B: She’d “invest” most of it in buying more lottery tickets, but also give some to her brother once he gets out of jail so he can go to rehab (eighth time’s the charm!) and maybe finally get into selling cosmetics door-to-door.
C: She’d get the lump sum, pay off all her debts, buy a nice place to live that has good resale potential, and take her family to dinner at her father’s favorite “special occasion” steak place before putting the rest into a rainy-day fund.
5. When you and your boyfriend decide to move in together, he agrees to move into your place since you own while he rents. When it comes to choosing between your furniture and his, his is fancier (which isn’t surprising, considering his salary is much higher than yours), while yours is a mix of s
tuff inherited, bought at IKEA, found at antique stores, etc. He proposes:
A: To throw out all of his furniture and yours and hire his abrasive interior-designer friend whose hourly rate matches your rent to refurnish the whole place with the most expensive, design-forward items he can find (that you will always be afraid to sit on or touch).

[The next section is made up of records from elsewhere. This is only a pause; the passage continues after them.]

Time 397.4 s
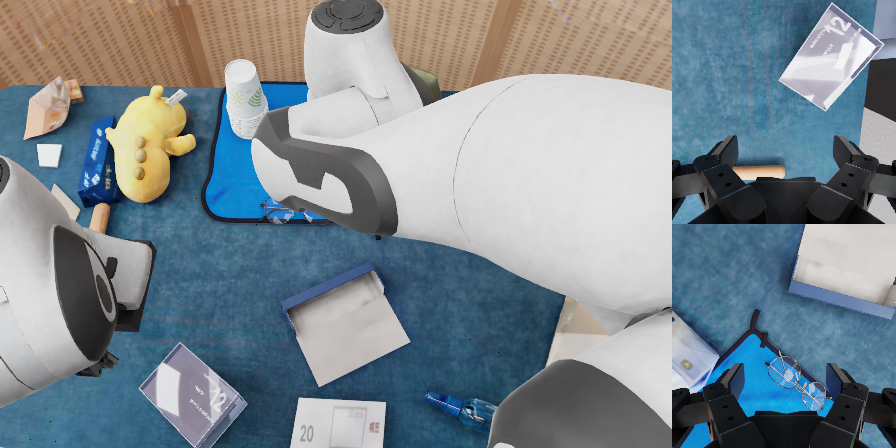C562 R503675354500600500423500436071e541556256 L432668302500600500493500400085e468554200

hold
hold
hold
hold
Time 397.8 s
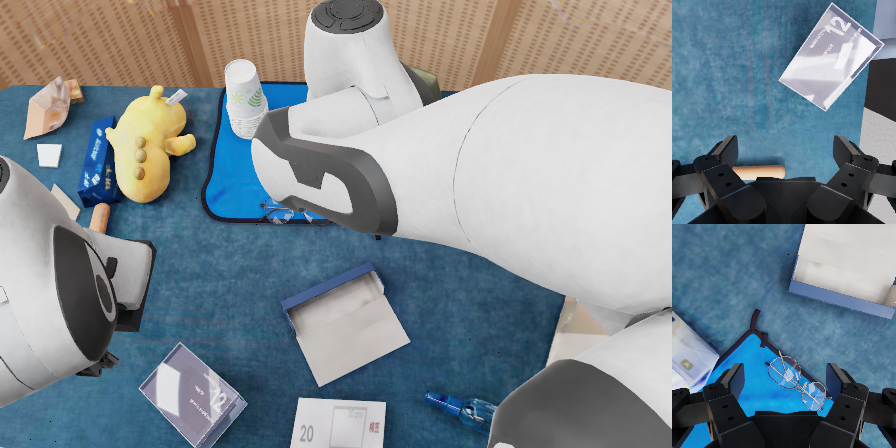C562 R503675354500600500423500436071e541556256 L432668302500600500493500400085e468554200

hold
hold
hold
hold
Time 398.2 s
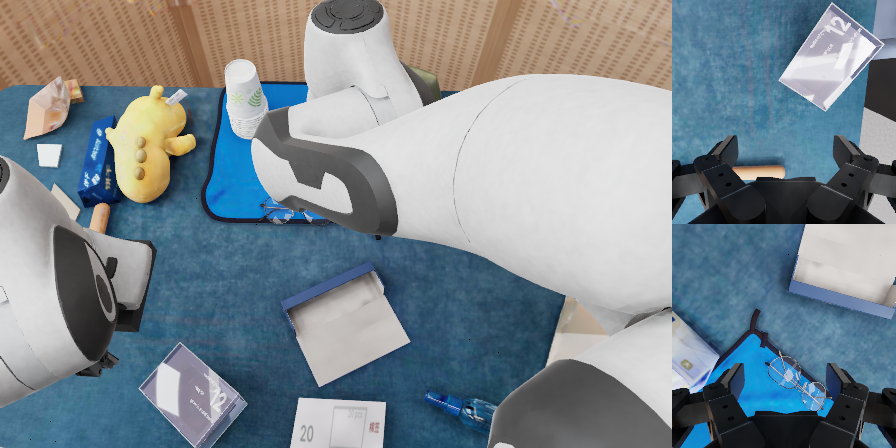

B: To keep his stuff, since he hasn’t paid it all off yet, and replace all of your stuff with new furniture you’ll buy on layaway, although you might have to do without a bed in the meantime, but it’s worth sleeping on the floor and racking up credit-card debt if you can get a mattress with two sleep-number settings.
C: That you give him your ideas on long-term decorating, implying that he’s happy to invest more in your shared home (because he earns more) and generally invest in your relationship.
If you answered mostly A’s . . .
Your date loves money so much, from the making of it to the spending of it, that he should probably be marrying it instead of dating you. If you’ve got it or are good at helping him play with it and revel in the respect it brings, you will have a good time together. If you need to be valued for your other attributes or don’t see money as the pathway to happiness, fun, and personal validation, you will ultimately disappoint this person, and after too much grotesque extravagance he will quickly make you feel as if you need a shower.
If you answered mostly B’s . . .
Your date doesn’t care much about making or keeping money, but her sensibility is less monklike and more mooch-rific; to compensate for her inability to spend or save wisely, she’s developed a nonmaterialistic way of getting others to pay her bills. Stay with her and you’re next in line to both manage and supplement her finances. Whatever you think you need to earn to support yourself and your plans, double or triple it if you continue dating this person (or don’t continue dating this person and just save up for professional matchmaking services instead).